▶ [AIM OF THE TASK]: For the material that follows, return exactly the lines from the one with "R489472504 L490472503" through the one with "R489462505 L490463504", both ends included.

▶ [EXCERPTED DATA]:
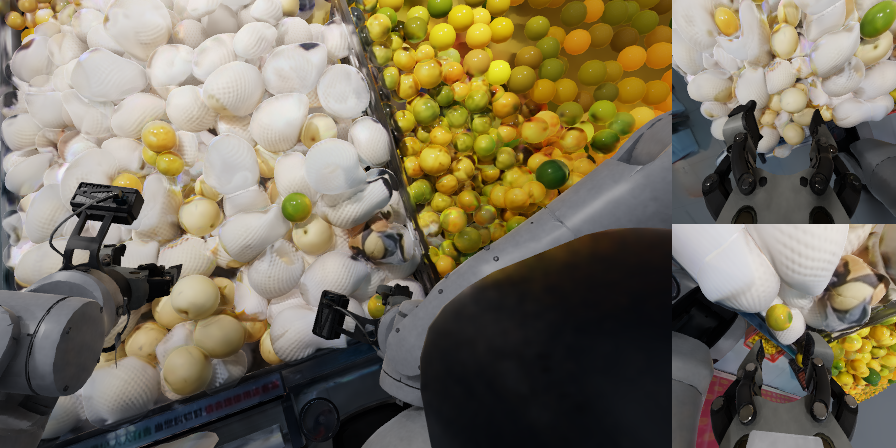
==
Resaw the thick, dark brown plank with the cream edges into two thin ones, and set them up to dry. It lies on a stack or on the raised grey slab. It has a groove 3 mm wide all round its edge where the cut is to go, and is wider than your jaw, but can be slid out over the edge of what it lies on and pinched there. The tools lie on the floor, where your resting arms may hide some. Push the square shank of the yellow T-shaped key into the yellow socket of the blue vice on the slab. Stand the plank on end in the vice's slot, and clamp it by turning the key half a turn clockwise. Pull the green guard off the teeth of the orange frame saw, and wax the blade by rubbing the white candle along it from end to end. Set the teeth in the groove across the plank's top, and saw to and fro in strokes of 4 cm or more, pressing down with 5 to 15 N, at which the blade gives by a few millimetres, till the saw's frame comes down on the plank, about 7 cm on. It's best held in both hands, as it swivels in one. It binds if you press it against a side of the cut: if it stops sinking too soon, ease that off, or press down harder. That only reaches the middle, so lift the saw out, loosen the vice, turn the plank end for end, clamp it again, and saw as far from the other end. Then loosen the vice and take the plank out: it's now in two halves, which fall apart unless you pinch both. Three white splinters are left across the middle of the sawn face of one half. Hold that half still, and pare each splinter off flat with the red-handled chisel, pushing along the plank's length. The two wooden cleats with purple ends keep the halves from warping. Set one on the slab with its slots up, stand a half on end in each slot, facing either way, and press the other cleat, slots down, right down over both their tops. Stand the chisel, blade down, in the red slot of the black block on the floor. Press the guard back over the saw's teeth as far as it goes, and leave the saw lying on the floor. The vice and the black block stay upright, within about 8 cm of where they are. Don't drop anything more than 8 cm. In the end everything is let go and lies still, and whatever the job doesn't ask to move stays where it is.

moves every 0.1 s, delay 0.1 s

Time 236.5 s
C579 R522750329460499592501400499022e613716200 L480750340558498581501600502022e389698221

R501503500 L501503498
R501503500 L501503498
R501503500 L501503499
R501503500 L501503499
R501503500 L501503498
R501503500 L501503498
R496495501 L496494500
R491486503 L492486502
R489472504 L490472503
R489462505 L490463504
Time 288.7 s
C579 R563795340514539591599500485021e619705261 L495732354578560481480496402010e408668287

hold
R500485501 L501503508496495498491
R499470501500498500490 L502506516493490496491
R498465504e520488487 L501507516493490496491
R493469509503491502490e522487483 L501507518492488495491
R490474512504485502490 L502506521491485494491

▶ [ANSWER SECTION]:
R489472504 L490472503
R489462505 L490463504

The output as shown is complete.